I didn’t think that I could bear having no one to help me with this terrible confusion and sorrow. Everyone in Raphaël’s family was feeling their own dreadful emotions. It wasn’t for any of them to do anything but deal with their own horrific loss. It would be selfish of me to ask any of them to help me. But I had been desperate, since this happened, for someone to come and let me share my pain with them.

And how could I ask Raphaël to come out of his coffin and whisper to me that I was the most wonderful girl on earth? I
thought for a second that I must faint. That was the only way out of this.

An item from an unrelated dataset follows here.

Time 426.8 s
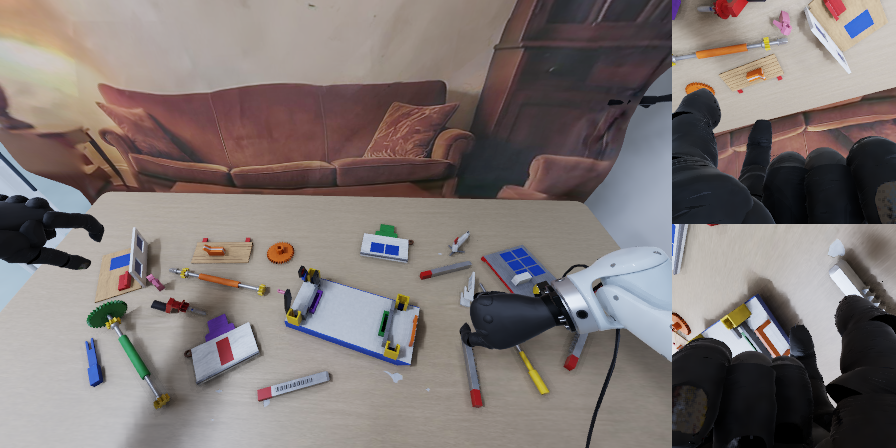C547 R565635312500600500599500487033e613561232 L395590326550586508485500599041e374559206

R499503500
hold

Someone asked the people next to me to give him some room. I looked up and saw Misha squeezing through the rows of chairs to come to me. I hadn’t seen him in ages. I don’t know how he knew about the funeral. I never knew how it was that he was always able to follow what was going on with me. He just knew the way that a parent knew and would show up at your school with your lunch before you even realized that you had forgotten it. And I felt about Misha the way that a child feels about a night light when they are afraid of the dark. For some magical reason, its presence would make the existence of monsters impossible.

It was Misha who came and put his big, fat arms around me.

“You’ll be okay, my squishy, tiny sweetheart,” he murmured. “There was nothing that anybody could do for that boy. He was very, very lucky to have had you. Everybody, even the butchers and bakers and candlestick makers, wanted to be married to you. He will always be thinking of you in heaven.”

This made me smile. I knew that he was an atheist. I knew that he was telling me that it wasn’t my fault. There are things that you need other generations to help you with. They knew the tricks of dealing with suffering that have to be given from one person to another. You can’t discover them on your own.

Misha had been to funerals before. Misha knew what to do. He knew what to say. He believed that there was a way out. In Moscow there were a hundred different words for sadness, and one of them was
joy
.

I put my head against his enormous heartbeat. Up close like that, it was like the rolling of drums. When you are waiting and waiting and waiting for a parade, you finally feel the drums first,
rumbling inside of you, and you know the wonderful spectacle is on its way. Before you can actually see the parade, you feel it inside your belly.

And I suddenly wasn’t in shock anymore. I was able to cry and cry and cry.

Sometimes I wondered why we were given all these amazing emotions. How come you got to feel happy while riding the metro with your friends? Why did you feel so awesome getting high? How come you were able to get that rush when someone’s dick went in you the first time? Why did you feel so frightened on a roller coaster? And then I realized that these emotions were given to you just so that you could experience the full impact of death.